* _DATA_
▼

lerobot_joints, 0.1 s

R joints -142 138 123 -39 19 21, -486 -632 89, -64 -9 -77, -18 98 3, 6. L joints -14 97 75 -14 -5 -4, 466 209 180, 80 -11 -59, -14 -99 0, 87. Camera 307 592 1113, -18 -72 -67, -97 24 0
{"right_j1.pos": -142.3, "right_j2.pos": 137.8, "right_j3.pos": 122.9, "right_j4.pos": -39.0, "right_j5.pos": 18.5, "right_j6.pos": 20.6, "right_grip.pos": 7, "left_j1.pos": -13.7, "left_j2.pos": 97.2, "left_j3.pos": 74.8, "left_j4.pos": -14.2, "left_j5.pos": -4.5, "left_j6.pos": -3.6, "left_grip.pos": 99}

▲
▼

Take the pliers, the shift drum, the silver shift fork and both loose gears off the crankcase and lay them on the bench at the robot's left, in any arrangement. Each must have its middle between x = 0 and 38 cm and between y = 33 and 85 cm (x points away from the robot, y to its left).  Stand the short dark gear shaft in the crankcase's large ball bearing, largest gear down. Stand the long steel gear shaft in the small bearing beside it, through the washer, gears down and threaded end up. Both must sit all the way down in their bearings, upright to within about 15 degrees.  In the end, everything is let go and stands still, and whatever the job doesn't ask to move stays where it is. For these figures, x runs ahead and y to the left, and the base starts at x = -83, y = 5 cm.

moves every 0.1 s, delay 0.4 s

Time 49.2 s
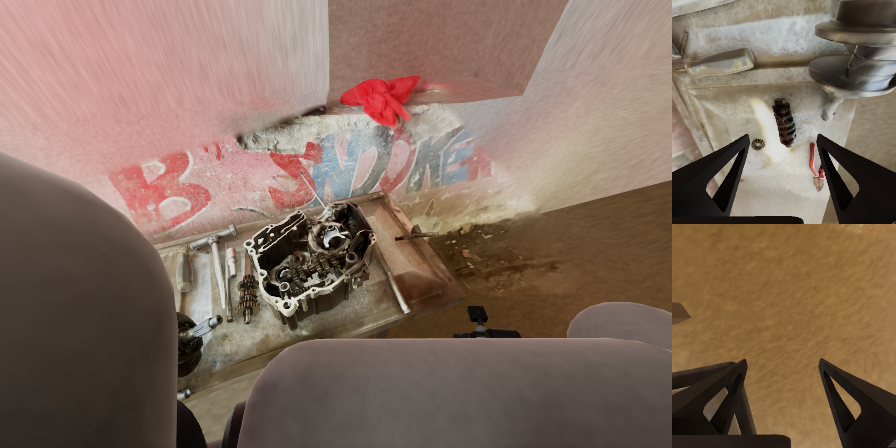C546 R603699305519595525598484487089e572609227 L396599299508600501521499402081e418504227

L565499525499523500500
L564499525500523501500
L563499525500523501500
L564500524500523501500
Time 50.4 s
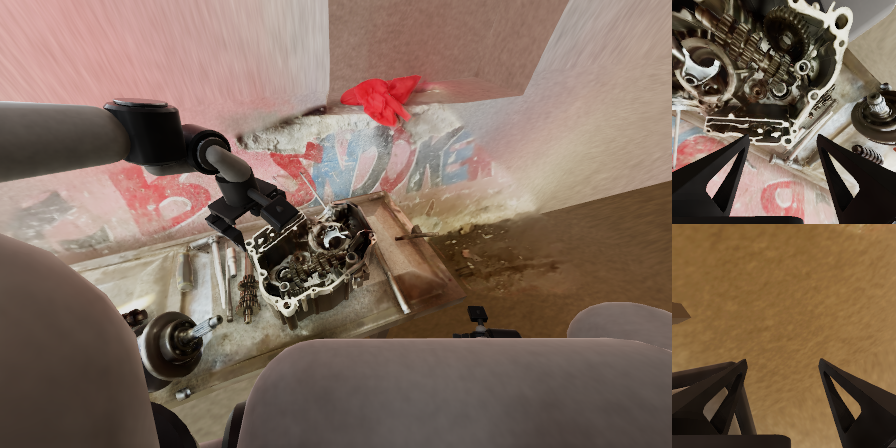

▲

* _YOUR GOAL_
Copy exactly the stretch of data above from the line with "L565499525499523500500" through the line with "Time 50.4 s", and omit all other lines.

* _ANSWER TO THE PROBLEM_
L565499525499523500500
L564499525500523501500
L563499525500523501500
L564500524500523501500
Time 50.4 s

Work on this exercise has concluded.